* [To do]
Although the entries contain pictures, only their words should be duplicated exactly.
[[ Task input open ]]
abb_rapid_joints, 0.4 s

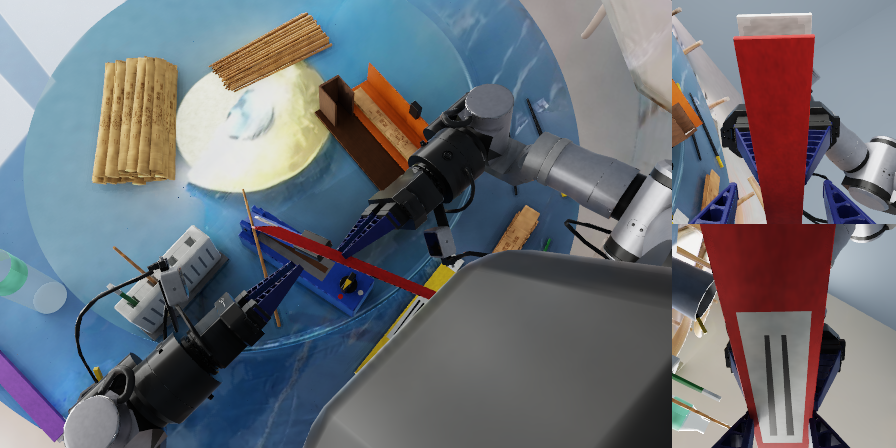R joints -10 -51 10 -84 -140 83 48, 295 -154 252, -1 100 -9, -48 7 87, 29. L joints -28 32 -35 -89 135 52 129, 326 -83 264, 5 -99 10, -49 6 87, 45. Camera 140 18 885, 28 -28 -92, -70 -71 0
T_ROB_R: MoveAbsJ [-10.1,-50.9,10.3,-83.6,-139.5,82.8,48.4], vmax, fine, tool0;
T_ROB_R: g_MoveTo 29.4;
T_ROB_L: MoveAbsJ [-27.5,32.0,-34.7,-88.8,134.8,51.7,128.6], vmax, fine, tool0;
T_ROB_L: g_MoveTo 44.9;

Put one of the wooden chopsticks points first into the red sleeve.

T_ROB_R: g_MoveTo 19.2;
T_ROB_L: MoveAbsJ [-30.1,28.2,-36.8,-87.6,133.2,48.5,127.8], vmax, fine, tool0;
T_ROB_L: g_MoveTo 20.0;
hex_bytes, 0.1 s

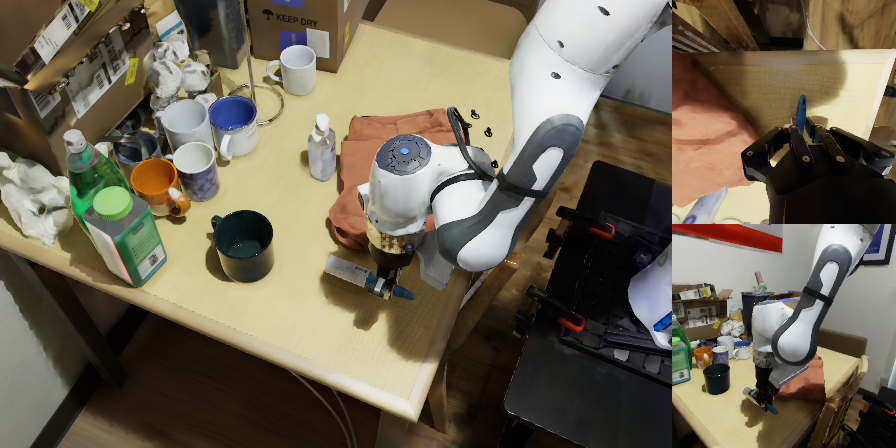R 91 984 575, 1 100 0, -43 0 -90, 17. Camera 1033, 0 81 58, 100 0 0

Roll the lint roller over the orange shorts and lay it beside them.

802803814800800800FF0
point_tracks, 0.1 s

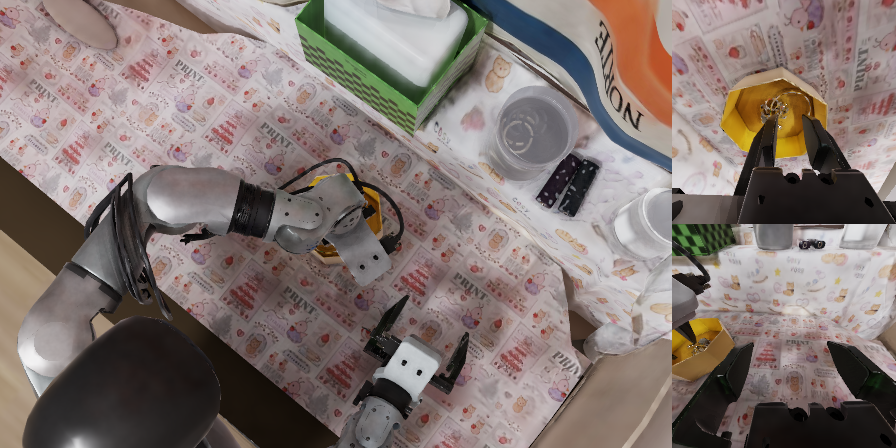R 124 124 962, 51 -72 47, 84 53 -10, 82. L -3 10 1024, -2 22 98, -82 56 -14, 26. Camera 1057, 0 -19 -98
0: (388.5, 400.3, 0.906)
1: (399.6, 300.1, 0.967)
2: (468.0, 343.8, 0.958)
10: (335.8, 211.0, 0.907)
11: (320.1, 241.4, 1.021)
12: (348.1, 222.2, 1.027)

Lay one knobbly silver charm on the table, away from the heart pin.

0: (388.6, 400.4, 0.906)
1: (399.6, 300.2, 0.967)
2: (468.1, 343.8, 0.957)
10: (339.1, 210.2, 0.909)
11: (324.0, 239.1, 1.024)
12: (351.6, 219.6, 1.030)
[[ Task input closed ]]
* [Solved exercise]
abb_rapid_joints, 0.4 s

R joints -10 -51 10 -84 -140 83 48, 295 -154 252, -1 100 -9, -48 7 87, 29. L joints -28 32 -35 -89 135 52 129, 326 -83 264, 5 -99 10, -49 6 87, 45. Camera 140 18 885, 28 -28 -92, -70 -71 0
T_ROB_R: MoveAbsJ [-10.1,-50.9,10.3,-83.6,-139.5,82.8,48.4], vmax, fine, tool0;
T_ROB_R: g_MoveTo 29.4;
T_ROB_L: MoveAbsJ [-27.5,32.0,-34.7,-88.8,134.8,51.7,128.6], vmax, fine, tool0;
T_ROB_L: g_MoveTo 44.9;

Put one of the wooden chopsticks points first into the red sleeve.

T_ROB_R: g_MoveTo 19.2;
T_ROB_L: MoveAbsJ [-30.1,28.2,-36.8,-87.6,133.2,48.5,127.8], vmax, fine, tool0;
T_ROB_L: g_MoveTo 20.0;
hex_bytes, 0.1 s

R 91 984 575, 1 100 0, -43 0 -90, 17. Camera 1033, 0 81 58, 100 0 0

Roll the lint roller over the orange shorts and lay it beside them.

802803814800800800FF0
point_tracks, 0.1 s

R 124 124 962, 51 -72 47, 84 53 -10, 82. L -3 10 1024, -2 22 98, -82 56 -14, 26. Camera 1057, 0 -19 -98
0: (388.5, 400.3, 0.906)
1: (399.6, 300.1, 0.967)
2: (468.0, 343.8, 0.958)
10: (335.8, 211.0, 0.907)
11: (320.1, 241.4, 1.021)
12: (348.1, 222.2, 1.027)

Lay one knobbly silver charm on the table, away from the heart pin.

0: (388.6, 400.4, 0.906)
1: (399.6, 300.2, 0.967)
2: (468.1, 343.8, 0.957)
10: (339.1, 210.2, 0.909)
11: (324.0, 239.1, 1.024)
12: (351.6, 219.6, 1.030)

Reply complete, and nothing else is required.